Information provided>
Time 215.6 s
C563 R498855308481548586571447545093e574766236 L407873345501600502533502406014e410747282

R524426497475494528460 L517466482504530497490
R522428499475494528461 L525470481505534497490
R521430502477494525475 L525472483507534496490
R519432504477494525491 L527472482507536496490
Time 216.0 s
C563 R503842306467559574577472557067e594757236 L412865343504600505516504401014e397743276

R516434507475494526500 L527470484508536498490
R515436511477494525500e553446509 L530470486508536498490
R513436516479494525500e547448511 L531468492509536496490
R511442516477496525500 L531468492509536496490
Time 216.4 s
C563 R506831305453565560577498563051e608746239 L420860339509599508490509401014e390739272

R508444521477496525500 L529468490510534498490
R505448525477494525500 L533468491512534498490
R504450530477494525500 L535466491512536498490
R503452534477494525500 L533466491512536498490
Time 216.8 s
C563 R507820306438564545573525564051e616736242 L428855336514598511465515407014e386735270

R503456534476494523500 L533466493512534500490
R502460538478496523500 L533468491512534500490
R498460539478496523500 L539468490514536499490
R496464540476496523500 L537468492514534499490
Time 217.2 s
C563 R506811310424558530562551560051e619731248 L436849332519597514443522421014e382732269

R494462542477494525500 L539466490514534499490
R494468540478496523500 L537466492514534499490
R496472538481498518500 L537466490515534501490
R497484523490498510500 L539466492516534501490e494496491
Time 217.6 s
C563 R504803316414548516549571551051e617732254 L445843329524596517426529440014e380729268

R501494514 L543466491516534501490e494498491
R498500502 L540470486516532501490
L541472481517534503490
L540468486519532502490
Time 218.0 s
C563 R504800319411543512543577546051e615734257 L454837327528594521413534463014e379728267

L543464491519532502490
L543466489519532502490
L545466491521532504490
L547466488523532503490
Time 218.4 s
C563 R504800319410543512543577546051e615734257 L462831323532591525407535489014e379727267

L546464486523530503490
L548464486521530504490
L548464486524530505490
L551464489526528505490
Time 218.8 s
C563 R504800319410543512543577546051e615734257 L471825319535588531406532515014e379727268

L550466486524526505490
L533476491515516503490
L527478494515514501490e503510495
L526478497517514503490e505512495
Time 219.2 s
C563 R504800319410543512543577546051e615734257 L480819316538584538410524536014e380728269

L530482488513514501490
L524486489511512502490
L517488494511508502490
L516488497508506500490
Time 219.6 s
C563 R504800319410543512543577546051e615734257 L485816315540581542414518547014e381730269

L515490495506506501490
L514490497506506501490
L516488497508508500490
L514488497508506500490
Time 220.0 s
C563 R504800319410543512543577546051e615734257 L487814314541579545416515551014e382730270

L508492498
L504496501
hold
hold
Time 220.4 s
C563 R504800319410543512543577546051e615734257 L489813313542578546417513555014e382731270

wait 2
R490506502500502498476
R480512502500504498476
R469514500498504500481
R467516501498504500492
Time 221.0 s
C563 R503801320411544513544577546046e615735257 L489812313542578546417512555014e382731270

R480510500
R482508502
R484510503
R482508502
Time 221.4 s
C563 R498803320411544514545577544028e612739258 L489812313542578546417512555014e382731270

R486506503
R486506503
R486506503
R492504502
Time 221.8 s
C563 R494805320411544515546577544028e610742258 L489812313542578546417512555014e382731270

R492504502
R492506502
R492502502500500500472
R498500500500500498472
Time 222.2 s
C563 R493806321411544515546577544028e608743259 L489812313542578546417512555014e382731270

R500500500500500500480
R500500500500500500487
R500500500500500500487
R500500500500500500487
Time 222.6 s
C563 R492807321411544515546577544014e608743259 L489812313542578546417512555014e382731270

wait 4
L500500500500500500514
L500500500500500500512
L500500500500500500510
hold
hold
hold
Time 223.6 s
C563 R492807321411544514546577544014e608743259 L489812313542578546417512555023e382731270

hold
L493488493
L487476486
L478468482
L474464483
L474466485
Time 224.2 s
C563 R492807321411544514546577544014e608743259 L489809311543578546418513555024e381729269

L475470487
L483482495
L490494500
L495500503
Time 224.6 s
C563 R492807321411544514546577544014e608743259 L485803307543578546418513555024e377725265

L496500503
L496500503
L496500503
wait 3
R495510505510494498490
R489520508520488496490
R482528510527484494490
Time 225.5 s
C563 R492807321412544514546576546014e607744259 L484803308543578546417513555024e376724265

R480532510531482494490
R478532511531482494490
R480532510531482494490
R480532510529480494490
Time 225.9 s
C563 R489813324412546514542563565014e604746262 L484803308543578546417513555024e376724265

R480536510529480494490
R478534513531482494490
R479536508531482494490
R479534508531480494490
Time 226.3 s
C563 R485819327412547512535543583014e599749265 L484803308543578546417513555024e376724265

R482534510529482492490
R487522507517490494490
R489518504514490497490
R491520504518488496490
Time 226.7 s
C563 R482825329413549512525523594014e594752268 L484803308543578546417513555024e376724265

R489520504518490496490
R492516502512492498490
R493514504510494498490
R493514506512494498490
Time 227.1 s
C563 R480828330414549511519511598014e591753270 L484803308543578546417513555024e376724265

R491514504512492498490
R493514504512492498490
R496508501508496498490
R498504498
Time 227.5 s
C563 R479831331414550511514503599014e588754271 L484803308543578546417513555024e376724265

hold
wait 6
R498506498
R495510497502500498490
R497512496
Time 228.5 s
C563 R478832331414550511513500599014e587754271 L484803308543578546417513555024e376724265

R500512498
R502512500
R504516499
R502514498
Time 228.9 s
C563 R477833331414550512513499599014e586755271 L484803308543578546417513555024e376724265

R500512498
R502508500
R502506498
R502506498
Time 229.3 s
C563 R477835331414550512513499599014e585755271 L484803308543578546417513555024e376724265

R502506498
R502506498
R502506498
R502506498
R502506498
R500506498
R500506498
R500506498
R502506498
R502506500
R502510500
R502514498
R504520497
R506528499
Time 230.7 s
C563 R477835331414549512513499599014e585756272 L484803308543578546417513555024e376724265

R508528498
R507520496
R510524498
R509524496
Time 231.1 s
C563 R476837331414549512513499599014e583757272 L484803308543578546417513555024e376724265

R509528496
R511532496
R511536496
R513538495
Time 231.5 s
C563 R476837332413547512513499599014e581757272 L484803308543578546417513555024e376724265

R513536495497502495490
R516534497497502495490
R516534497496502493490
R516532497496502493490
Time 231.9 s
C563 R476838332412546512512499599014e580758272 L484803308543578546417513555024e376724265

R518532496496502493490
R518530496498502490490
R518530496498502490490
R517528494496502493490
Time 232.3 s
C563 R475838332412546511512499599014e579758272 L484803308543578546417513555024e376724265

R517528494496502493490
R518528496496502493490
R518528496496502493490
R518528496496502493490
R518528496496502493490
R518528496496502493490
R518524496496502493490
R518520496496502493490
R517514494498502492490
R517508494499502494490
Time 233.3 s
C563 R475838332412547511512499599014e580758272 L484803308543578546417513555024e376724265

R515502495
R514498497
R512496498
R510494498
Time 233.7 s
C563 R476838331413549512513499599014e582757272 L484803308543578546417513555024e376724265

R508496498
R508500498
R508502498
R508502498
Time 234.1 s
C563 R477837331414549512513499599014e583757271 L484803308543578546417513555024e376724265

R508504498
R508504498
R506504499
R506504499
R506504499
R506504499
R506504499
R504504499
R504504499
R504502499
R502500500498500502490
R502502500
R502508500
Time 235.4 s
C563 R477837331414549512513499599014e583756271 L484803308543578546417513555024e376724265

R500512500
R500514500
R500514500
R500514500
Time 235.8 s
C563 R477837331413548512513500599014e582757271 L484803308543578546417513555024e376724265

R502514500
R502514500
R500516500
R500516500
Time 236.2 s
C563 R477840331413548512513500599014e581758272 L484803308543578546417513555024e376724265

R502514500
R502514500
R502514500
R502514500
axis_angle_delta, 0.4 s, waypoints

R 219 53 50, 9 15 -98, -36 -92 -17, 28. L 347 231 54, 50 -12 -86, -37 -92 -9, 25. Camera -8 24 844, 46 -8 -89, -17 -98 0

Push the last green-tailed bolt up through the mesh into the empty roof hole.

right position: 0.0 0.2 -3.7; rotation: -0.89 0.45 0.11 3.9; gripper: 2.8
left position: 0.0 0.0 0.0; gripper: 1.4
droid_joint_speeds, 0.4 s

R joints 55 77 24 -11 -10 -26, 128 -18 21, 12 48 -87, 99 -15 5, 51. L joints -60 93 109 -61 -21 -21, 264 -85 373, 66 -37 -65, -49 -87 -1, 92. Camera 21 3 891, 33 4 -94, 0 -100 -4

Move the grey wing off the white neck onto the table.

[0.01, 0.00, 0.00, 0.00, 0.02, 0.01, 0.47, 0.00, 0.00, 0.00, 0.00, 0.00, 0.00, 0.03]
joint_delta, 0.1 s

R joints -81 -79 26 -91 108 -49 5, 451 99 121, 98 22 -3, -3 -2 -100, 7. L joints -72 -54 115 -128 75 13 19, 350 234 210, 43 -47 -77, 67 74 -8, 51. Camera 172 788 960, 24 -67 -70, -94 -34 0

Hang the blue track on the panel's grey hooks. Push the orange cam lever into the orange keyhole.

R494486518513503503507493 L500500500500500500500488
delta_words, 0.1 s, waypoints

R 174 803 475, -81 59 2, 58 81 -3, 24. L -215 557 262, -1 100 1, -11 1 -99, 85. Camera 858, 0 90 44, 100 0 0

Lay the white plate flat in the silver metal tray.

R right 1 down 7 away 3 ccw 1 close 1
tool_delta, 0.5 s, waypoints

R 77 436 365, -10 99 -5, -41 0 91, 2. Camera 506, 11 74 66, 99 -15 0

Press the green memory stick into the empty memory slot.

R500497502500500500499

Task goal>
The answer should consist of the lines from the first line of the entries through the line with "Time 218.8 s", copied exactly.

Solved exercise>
Time 215.6 s
C563 R498855308481548586571447545093e574766236 L407873345501600502533502406014e410747282

R524426497475494528460 L517466482504530497490
R522428499475494528461 L525470481505534497490
R521430502477494525475 L525472483507534496490
R519432504477494525491 L527472482507536496490
Time 216.0 s
C563 R503842306467559574577472557067e594757236 L412865343504600505516504401014e397743276

R516434507475494526500 L527470484508536498490
R515436511477494525500e553446509 L530470486508536498490
R513436516479494525500e547448511 L531468492509536496490
R511442516477496525500 L531468492509536496490
Time 216.4 s
C563 R506831305453565560577498563051e608746239 L420860339509599508490509401014e390739272

R508444521477496525500 L529468490510534498490
R505448525477494525500 L533468491512534498490
R504450530477494525500 L535466491512536498490
R503452534477494525500 L533466491512536498490
Time 216.8 s
C563 R507820306438564545573525564051e616736242 L428855336514598511465515407014e386735270

R503456534476494523500 L533466493512534500490
R502460538478496523500 L533468491512534500490
R498460539478496523500 L539468490514536499490
R496464540476496523500 L537468492514534499490
Time 217.2 s
C563 R506811310424558530562551560051e619731248 L436849332519597514443522421014e382732269

R494462542477494525500 L539466490514534499490
R494468540478496523500 L537466492514534499490
R496472538481498518500 L537466490515534501490
R497484523490498510500 L539466492516534501490e494496491
Time 217.6 s
C563 R504803316414548516549571551051e617732254 L445843329524596517426529440014e380729268

R501494514 L543466491516534501490e494498491
R498500502 L540470486516532501490
L541472481517534503490
L540468486519532502490
Time 218.0 s
C563 R504800319411543512543577546051e615734257 L454837327528594521413534463014e379728267

L543464491519532502490
L543466489519532502490
L545466491521532504490
L547466488523532503490
Time 218.4 s
C563 R504800319410543512543577546051e615734257 L462831323532591525407535489014e379727267

L546464486523530503490
L548464486521530504490
L548464486524530505490
L551464489526528505490
Time 218.8 s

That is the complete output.